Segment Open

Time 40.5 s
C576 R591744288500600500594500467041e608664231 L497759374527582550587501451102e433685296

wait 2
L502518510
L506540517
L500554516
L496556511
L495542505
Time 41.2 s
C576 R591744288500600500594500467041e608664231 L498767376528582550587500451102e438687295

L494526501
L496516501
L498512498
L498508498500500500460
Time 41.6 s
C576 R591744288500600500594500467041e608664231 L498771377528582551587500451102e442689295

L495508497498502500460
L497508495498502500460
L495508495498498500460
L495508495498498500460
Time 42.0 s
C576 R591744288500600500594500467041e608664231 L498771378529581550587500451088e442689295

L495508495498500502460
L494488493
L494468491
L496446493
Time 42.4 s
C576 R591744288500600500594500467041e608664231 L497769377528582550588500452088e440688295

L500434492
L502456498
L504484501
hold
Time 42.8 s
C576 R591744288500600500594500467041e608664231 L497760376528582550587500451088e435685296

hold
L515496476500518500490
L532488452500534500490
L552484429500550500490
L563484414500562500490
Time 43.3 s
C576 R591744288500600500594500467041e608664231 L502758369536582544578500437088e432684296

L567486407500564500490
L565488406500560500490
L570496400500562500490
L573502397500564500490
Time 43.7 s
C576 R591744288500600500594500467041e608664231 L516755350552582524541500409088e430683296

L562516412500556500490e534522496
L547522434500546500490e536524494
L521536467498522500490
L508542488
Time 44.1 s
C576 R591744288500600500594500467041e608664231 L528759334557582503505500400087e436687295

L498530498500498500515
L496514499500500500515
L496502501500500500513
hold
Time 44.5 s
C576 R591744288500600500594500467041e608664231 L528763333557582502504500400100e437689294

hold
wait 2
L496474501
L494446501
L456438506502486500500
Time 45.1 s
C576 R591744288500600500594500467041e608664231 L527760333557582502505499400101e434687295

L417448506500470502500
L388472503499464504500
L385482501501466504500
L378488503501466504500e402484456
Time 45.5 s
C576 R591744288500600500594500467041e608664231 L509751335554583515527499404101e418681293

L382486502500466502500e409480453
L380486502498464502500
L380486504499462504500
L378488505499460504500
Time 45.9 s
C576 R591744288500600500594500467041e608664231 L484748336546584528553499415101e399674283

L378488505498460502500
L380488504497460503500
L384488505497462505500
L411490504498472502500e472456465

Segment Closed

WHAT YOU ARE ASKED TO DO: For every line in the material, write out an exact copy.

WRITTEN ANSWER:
Time 40.5 s
C576 R591744288500600500594500467041e608664231 L497759374527582550587501451102e433685296

wait 2
L502518510
L506540517
L500554516
L496556511
L495542505
Time 41.2 s
C576 R591744288500600500594500467041e608664231 L498767376528582550587500451102e438687295

L494526501
L496516501
L498512498
L498508498500500500460
Time 41.6 s
C576 R591744288500600500594500467041e608664231 L498771377528582551587500451102e442689295

L495508497498502500460
L497508495498502500460
L495508495498498500460
L495508495498498500460
Time 42.0 s
C576 R591744288500600500594500467041e608664231 L498771378529581550587500451088e442689295

L495508495498500502460
L494488493
L494468491
L496446493
Time 42.4 s
C576 R591744288500600500594500467041e608664231 L497769377528582550588500452088e440688295

L500434492
L502456498
L504484501
hold
Time 42.8 s
C576 R591744288500600500594500467041e608664231 L497760376528582550587500451088e435685296

hold
L515496476500518500490
L532488452500534500490
L552484429500550500490
L563484414500562500490
Time 43.3 s
C576 R591744288500600500594500467041e608664231 L502758369536582544578500437088e432684296

L567486407500564500490
L565488406500560500490
L570496400500562500490
L573502397500564500490
Time 43.7 s
C576 R591744288500600500594500467041e608664231 L516755350552582524541500409088e430683296

L562516412500556500490e534522496
L547522434500546500490e536524494
L521536467498522500490
L508542488
Time 44.1 s
C576 R591744288500600500594500467041e608664231 L528759334557582503505500400087e436687295

L498530498500498500515
L496514499500500500515
L496502501500500500513
hold
Time 44.5 s
C576 R591744288500600500594500467041e608664231 L528763333557582502504500400100e437689294

hold
wait 2
L496474501
L494446501
L456438506502486500500
Time 45.1 s
C576 R591744288500600500594500467041e608664231 L527760333557582502505499400101e434687295

L417448506500470502500
L388472503499464504500
L385482501501466504500
L378488503501466504500e402484456
Time 45.5 s
C576 R591744288500600500594500467041e608664231 L509751335554583515527499404101e418681293

L382486502500466502500e409480453
L380486502498464502500
L380486504499462504500
L378488505499460504500
Time 45.9 s
C576 R591744288500600500594500467041e608664231 L484748336546584528553499415101e399674283

L378488505498460502500
L380488504497460503500
L384488505497462505500
L411490504498472502500e472456465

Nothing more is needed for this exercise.